There are costs to this. Especially if a grieving family is split in how to handle the holidays following the loss, or if some members of the family are in a quiet part of the grief cycle and others are in a storm, there can be resentment. If some family members want to come together as a family to find solace and joy, and others want to have quiet and solitude to reflect and process – that’s a recipe for conflict and for feelings of resentment and hurt on both sides.
There aren’t any easy answers.
Communication helps, but communication is hard when we’re grieving. Grief makes everything hard.
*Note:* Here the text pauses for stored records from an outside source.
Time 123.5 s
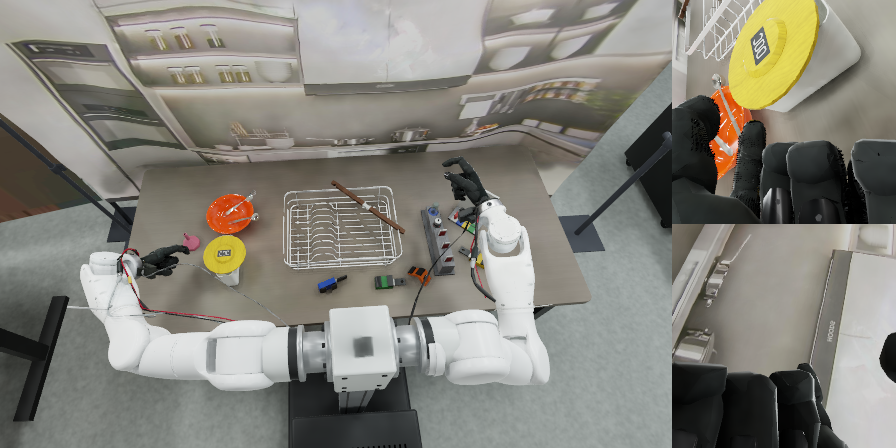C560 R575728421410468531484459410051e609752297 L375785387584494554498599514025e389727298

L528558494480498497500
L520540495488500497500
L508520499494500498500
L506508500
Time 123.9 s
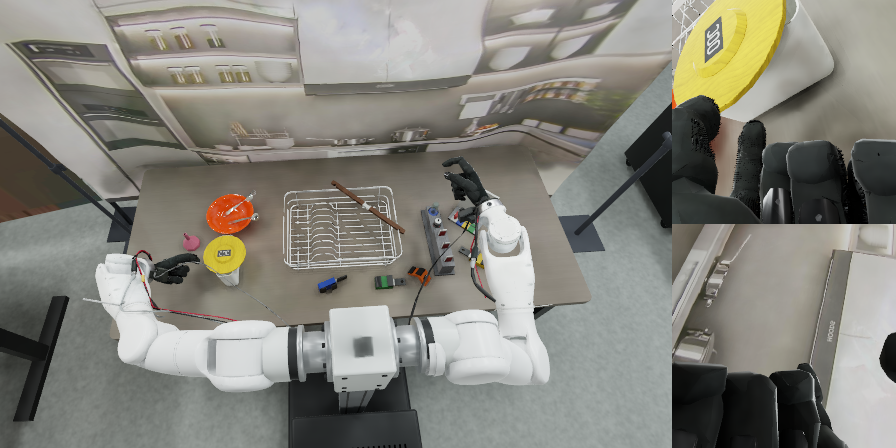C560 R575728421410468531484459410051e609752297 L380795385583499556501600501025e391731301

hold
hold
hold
Self-awareness helps. Letting yourself see what is happening, holding space for your own grief, knowing that your irritability, your sensitivity, your lack of patience, your lack of appetite – they are all normal, and they are all part of the grieving process. But self-awareness is also hard. Knowing the depth of our grief can be overwhelming. Especiallyif we are past the socially sanctioned expiry date on deep grief.
Compassion helps, both for ourselves and for our communities. But, again, compassion is hard! Self-compassion requires allowing ourselves to be struggling, allowing ourselves to be low, to be sad, to be weak. At a time when we are already more conscious of our mortality than otherwise, more aware of the fragility of our own and everyone else’s lives, this is such a huge ask. And compassion for our communities is also incredibly difficult at these times, when someone else’s form of grief may feel like an affront or an invalidation.
For ourselves, honouring grief might mean journaling about our relationship with the lost person, making art, sitting quietly with our memories, speaking about the relationship, allowing ourselves to cry.
For complicated grief, we may need to speak about the good and the bad, and have a safe and welcoming space for those hard conversations, with someone who won’t shame us for speaking about the bad, for still loving the good, or for grieving.
Equally important, the person we trust with these stories will need to not reject or dismiss the good qualities just because of the bad. Coming into that space requires a willingness to be compassionate and non-judgmental. It’s one of the most loving things we can do for a grieving friend, to hold space for the complex whole of their story.
Grief Coaching and Resources
Grief can be overwhelming, and our culture does not provide many wholehearted narratives. Here are some available resources.
Tiffany Sostar (that’s me!) There are two services I offer that can be helpful with grieving. The first is the backbone of my business – self-care and narrative coaching. I can help you figure out how to take care of yourself through the process.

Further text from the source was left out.